Construct the common emitter amplifier circuit below according to your type of emitter.

Calculate all the R and C values to use in the circuit such that

a. Try [math]R_B \approx 220 \Omega[/math] and [math]I_C \approx 100 \mu A[/math]

b. [math]I_C \gt 0.5[/math] mA DC with no input signal

c. [math]V_{CE} \approx V_{CC}/2 \gt 2[/math] V

d. [math]V_{CC} \lt V_{CE}(max)[/math] to prevent burnout

e. [math]V_{BE} \approx 0.6 V[/math]

f. [math]I_D \approx 10 I_B \lt 1[/math] mA

Let's [math]V_{CC} = 11\ V[/math], [math]R_E = 0.2\ k\Omega[/math] and [math]R_C = 2.0\ k\Omega[/math].

The load line equation becomes:

[math]I_C = \frac{V_{CC}-V_{CE}}{R_E+R_C} = \frac{(11 - V_{CE})\ V}{2.2\ k\Omega} [/math]

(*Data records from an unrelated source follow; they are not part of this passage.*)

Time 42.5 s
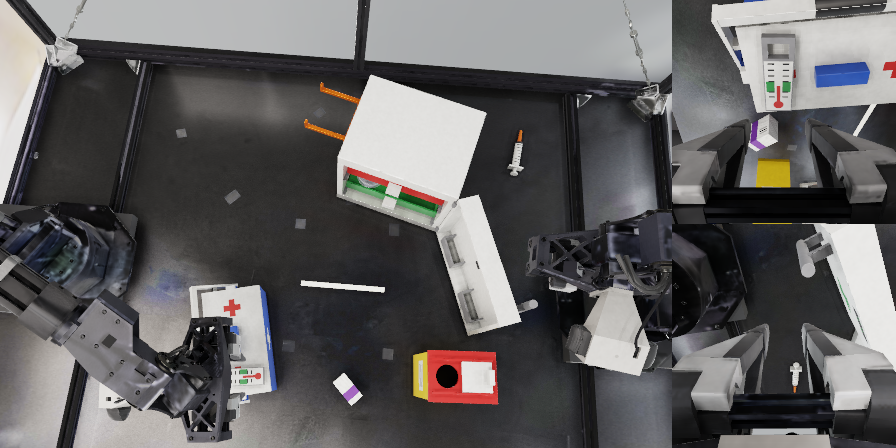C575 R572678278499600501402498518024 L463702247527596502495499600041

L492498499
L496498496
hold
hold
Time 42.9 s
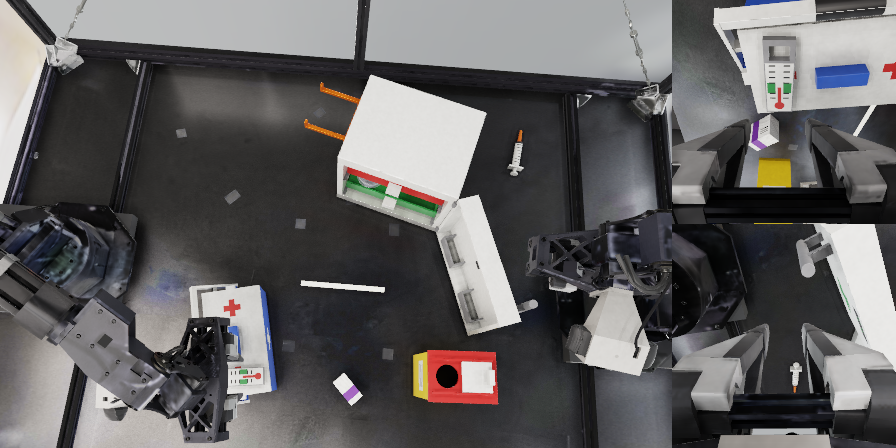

Draw a load line using the [math]I_{C}[/math] -vs- [math]I_{EC}[/math] from the previous lab 13. Record the value of [math]h_{FE}[/math] or [math]\beta[/math].

On the plot below I overlay the output transistor lines (from the previous lab report #13) and the Load Line calculated above.

My [math]\beta \approx 170[/math] based on my previous lab report #13

Set a DC operating point [math]I^{\prime}_C[/math] so it will amplify the input pulse given to you. Some of you will have sinusoidal pulses others will have positive or negative only pulses.

I will set up my operating point in the middle of the load line:

[math]I_C = 2.5\ mA[/math], [math]V_{EC} = 5.5\ V[/math].

Let's calculate all bias voltage needed to set up this operating point. Because the knowing of [math]V_{BE}[/math] and [math]\beta[/math] is very important for this calculation I did the preliminary set up to measure this quantities. They are the only parameters which depends from transistor. I was able to find:

[math]V_{BE} = 0.68\ V[/math]

[math]\beta = 173[/math]

Now

[math]V_E = I_E \cdot R_E = 2.5\ mA \cdot 0.2\ k\Omega = 0.5\ V[/math]
[math]V_B = V_E + V_B = (0.50 + 0.68)\ V = 1.18\ V[/math]

To set up the operating point above we need to set up [math]V_{B} = 1.18\ V[/math].

We have:

[math]I_B = \frac{I_C}{\beta} = \frac{2.5\ mA}{173} = 14.4\ uA[/math].

To get operating point independent of the transistor base current we want [math]I_{R1} \gg\ I_B[/math]

Let's [math]I_{R1} = 590\ uA \gg\ I_B = 14.4\ uA[/math]

So

[math]R_1 = \frac{V_B}{I_1} = \frac{1.18\ V}{590\ uA} = 2\ k\Omega[/math]

And [math]R_2[/math] we can find from Kirchhoff Voltage Low:

[math]V_{CC} = I_2 \cdot R_2 + V_B[/math].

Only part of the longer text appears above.